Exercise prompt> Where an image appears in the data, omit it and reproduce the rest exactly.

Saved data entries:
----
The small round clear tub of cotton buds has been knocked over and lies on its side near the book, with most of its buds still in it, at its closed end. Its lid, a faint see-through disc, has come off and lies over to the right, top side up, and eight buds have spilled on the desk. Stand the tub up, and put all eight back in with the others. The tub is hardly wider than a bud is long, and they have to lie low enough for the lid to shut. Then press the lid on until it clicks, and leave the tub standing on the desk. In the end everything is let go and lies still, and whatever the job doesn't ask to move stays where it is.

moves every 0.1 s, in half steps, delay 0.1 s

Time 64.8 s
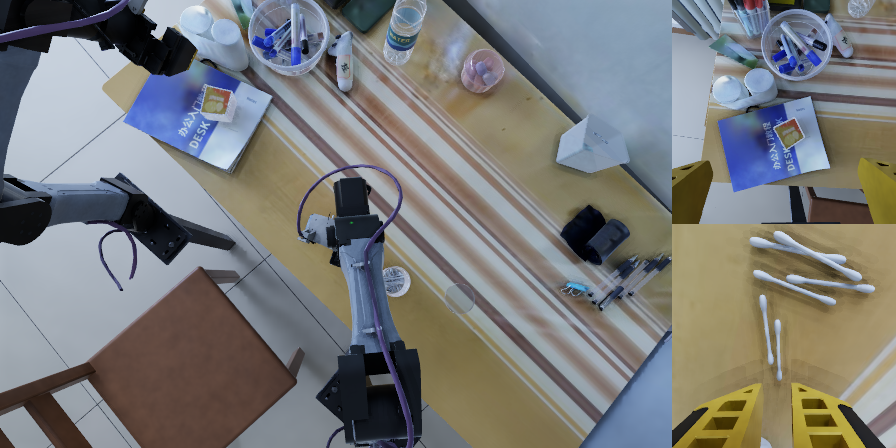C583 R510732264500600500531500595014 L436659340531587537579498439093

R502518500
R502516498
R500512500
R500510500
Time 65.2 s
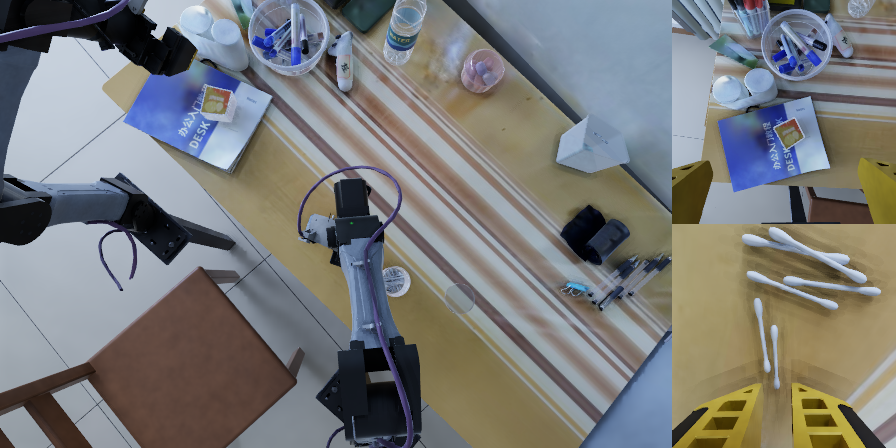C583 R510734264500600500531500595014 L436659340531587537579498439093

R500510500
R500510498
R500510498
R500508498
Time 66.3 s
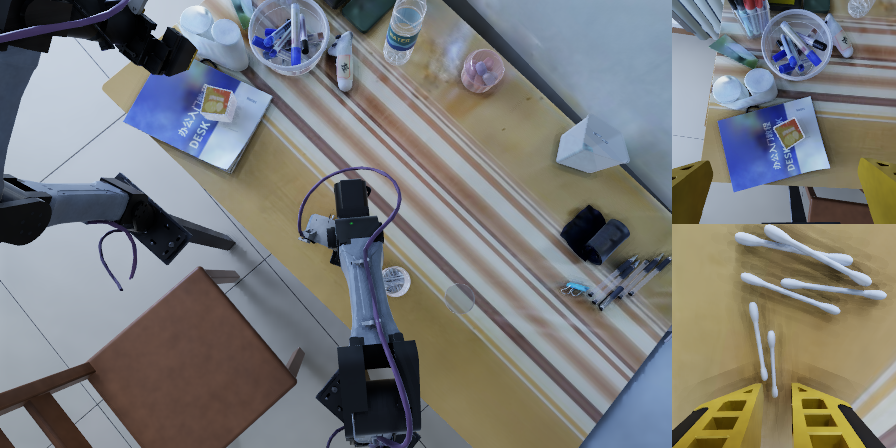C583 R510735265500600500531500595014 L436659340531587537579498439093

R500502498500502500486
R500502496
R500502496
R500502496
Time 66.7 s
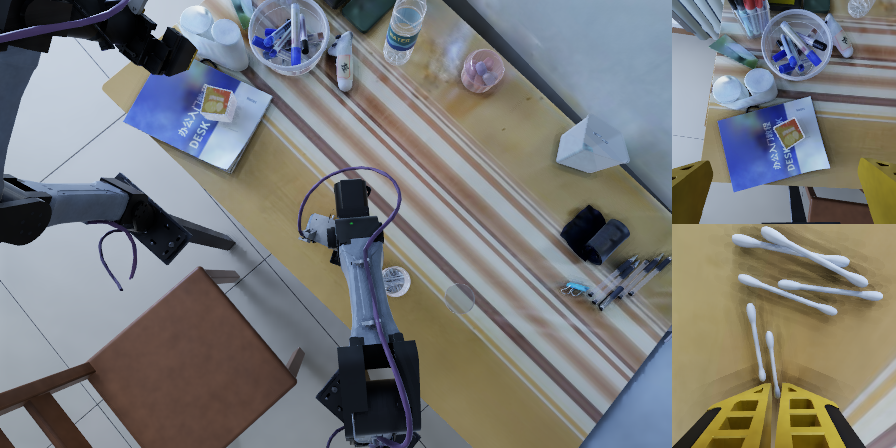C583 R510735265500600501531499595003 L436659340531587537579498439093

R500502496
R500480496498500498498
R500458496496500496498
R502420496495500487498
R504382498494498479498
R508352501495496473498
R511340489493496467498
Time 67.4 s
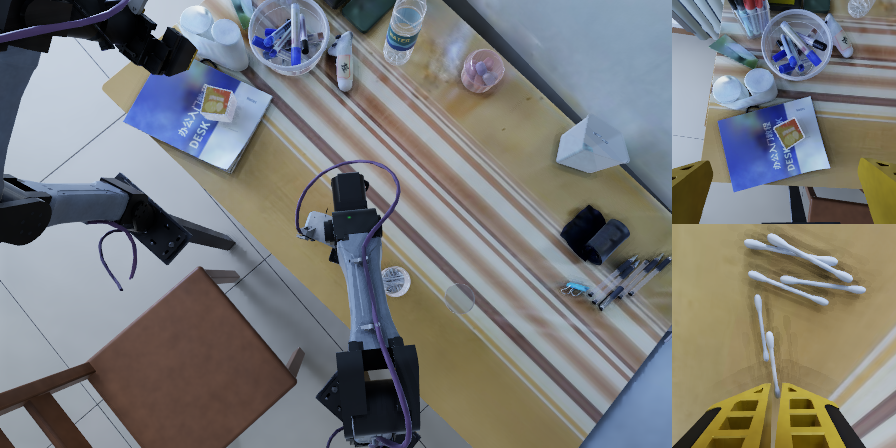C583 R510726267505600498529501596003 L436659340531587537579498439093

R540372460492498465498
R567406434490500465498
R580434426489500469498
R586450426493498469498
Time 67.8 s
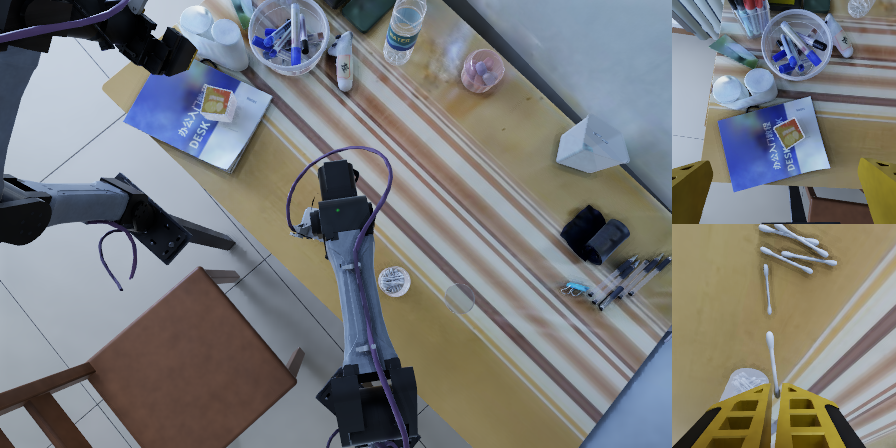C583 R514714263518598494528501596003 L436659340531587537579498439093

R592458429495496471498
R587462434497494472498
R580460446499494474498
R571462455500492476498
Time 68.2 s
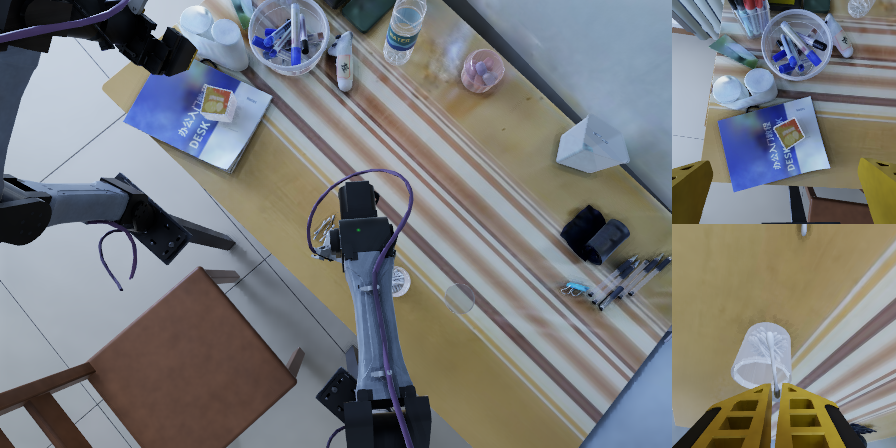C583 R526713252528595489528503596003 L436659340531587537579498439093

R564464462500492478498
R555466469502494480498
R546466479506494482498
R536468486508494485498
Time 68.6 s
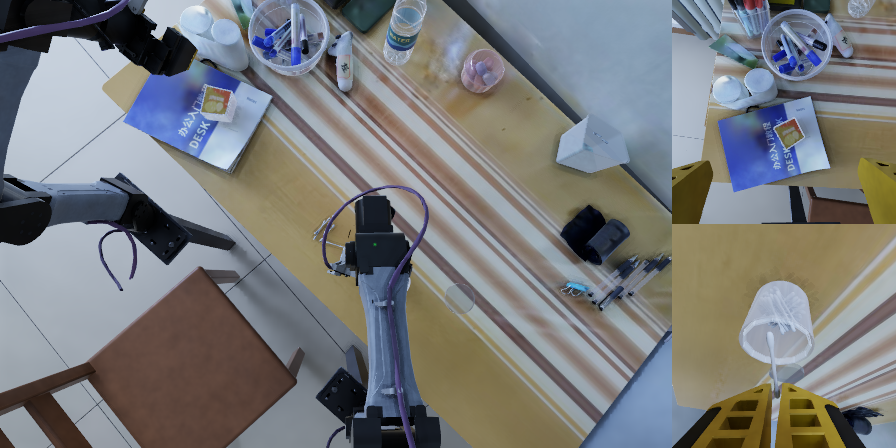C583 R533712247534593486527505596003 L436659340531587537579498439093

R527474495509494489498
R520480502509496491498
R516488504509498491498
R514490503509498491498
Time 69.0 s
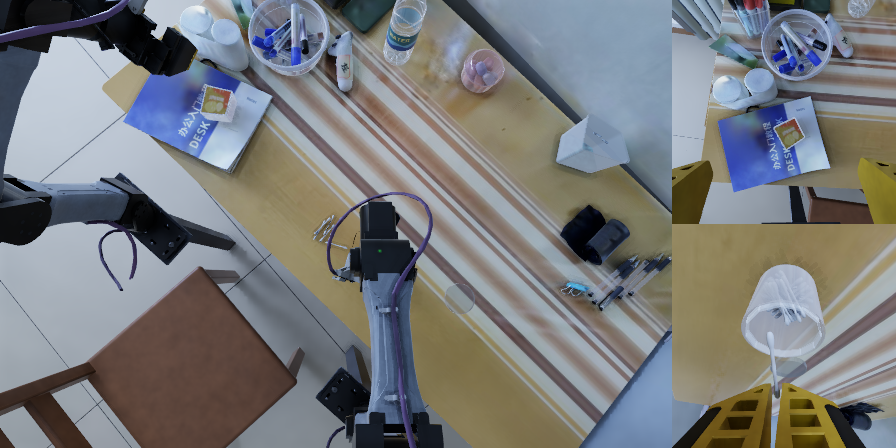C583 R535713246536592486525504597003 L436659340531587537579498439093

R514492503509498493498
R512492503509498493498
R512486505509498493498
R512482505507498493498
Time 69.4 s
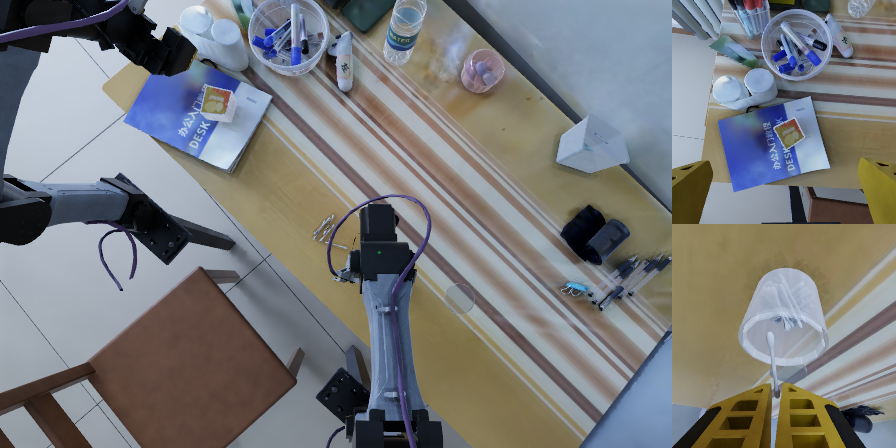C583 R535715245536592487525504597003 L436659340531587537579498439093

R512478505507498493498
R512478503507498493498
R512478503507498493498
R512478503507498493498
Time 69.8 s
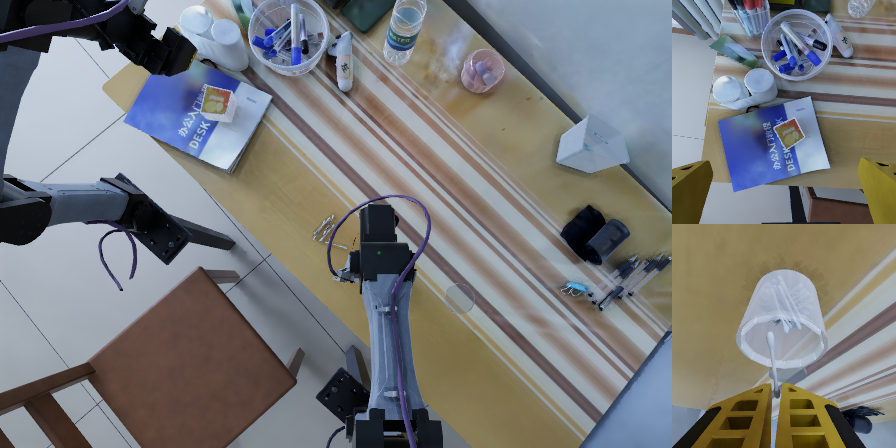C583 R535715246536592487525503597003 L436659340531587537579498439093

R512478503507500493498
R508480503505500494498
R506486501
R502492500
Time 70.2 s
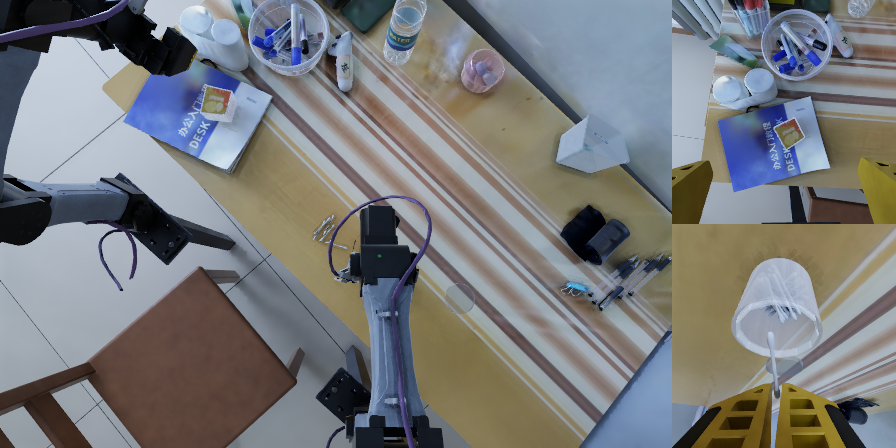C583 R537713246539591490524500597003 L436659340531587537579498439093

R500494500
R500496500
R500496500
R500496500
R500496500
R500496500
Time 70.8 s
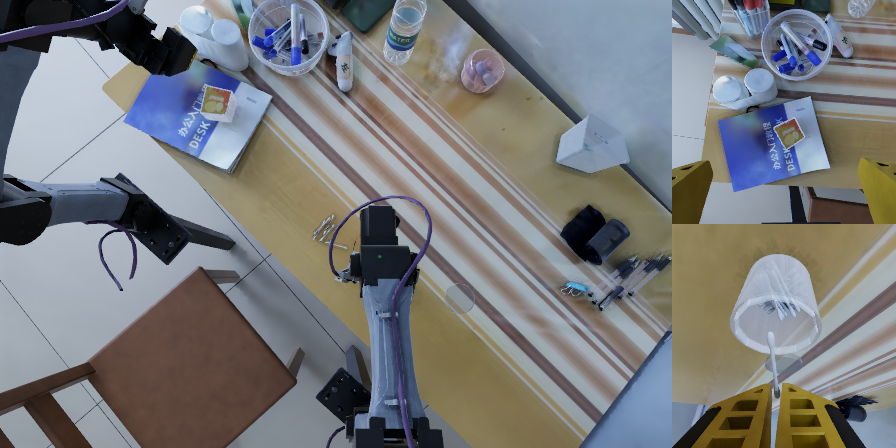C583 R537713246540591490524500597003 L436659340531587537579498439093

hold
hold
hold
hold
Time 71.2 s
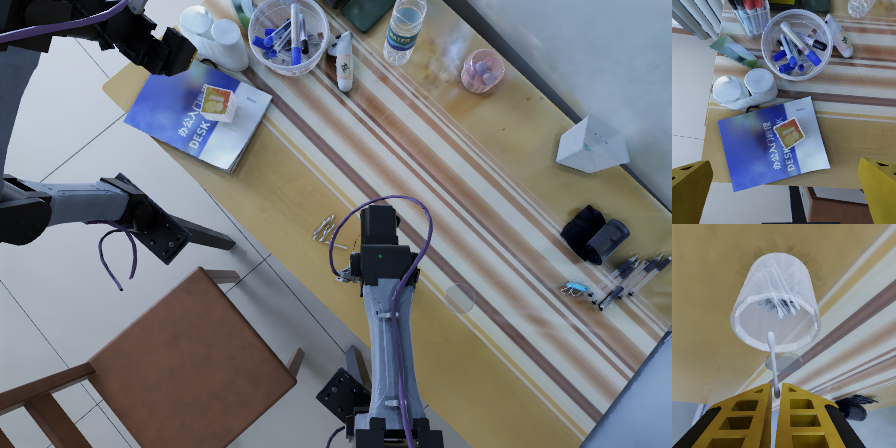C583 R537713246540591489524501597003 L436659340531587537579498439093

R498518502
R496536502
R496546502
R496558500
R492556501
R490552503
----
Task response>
The small round clear tub of cotton buds has been knocked over and lies on its side near the book, with most of its buds still in it, at its closed end. Its lid, a faint see-through disc, has come off and lies over to the right, top side up, and eight buds have spilled on the desk. Stand the tub up, and put all eight back in with the others. The tub is hardly wider than a bud is long, and they have to lie low enough for the lid to shut. Then press the lid on until it clicks, and leave the tub standing on the desk. In the end everything is let go and lies still, and whatever the job doesn't ask to move stays where it is.

moves every 0.1 s, in half steps, delay 0.1 s

Time 64.8 s
C583 R510732264500600500531500595014 L436659340531587537579498439093

R502518500
R502516498
R500512500
R500510500
Time 65.2 s
C583 R510734264500600500531500595014 L436659340531587537579498439093

R500510500
R500510498
R500510498
R500508498
Time 66.3 s
C583 R510735265500600500531500595014 L436659340531587537579498439093

R500502498500502500486
R500502496
R500502496
R500502496
Time 66.7 s
C583 R510735265500600501531499595003 L436659340531587537579498439093

R500502496
R500480496498500498498
R500458496496500496498
R502420496495500487498
R504382498494498479498
R508352501495496473498
R511340489493496467498
Time 67.4 s
C583 R510726267505600498529501596003 L436659340531587537579498439093

R540372460492498465498
R567406434490500465498
R580434426489500469498
R586450426493498469498
Time 67.8 s
C583 R514714263518598494528501596003 L436659340531587537579498439093

R592458429495496471498
R587462434497494472498
R580460446499494474498
R571462455500492476498
Time 68.2 s
C583 R526713252528595489528503596003 L436659340531587537579498439093

R564464462500492478498
R555466469502494480498
R546466479506494482498
R536468486508494485498
Time 68.6 s
C583 R533712247534593486527505596003 L436659340531587537579498439093

R527474495509494489498
R520480502509496491498
R516488504509498491498
R514490503509498491498
Time 69.0 s
C583 R535713246536592486525504597003 L436659340531587537579498439093

R514492503509498493498
R512492503509498493498
R512486505509498493498
R512482505507498493498
Time 69.4 s
C583 R535715245536592487525504597003 L436659340531587537579498439093

R512478505507498493498
R512478503507498493498
R512478503507498493498
R512478503507498493498
Time 69.8 s
C583 R535715246536592487525503597003 L436659340531587537579498439093

R512478503507500493498
R508480503505500494498
R506486501
R502492500
Time 70.2 s
C583 R537713246539591490524500597003 L436659340531587537579498439093

R500494500
R500496500
R500496500
R500496500
R500496500
R500496500
Time 70.8 s
C583 R537713246540591490524500597003 L436659340531587537579498439093

hold
hold
hold
hold
Time 71.2 s
C583 R537713246540591489524501597003 L436659340531587537579498439093

R498518502
R496536502
R496546502
R496558500
R492556501
R490552503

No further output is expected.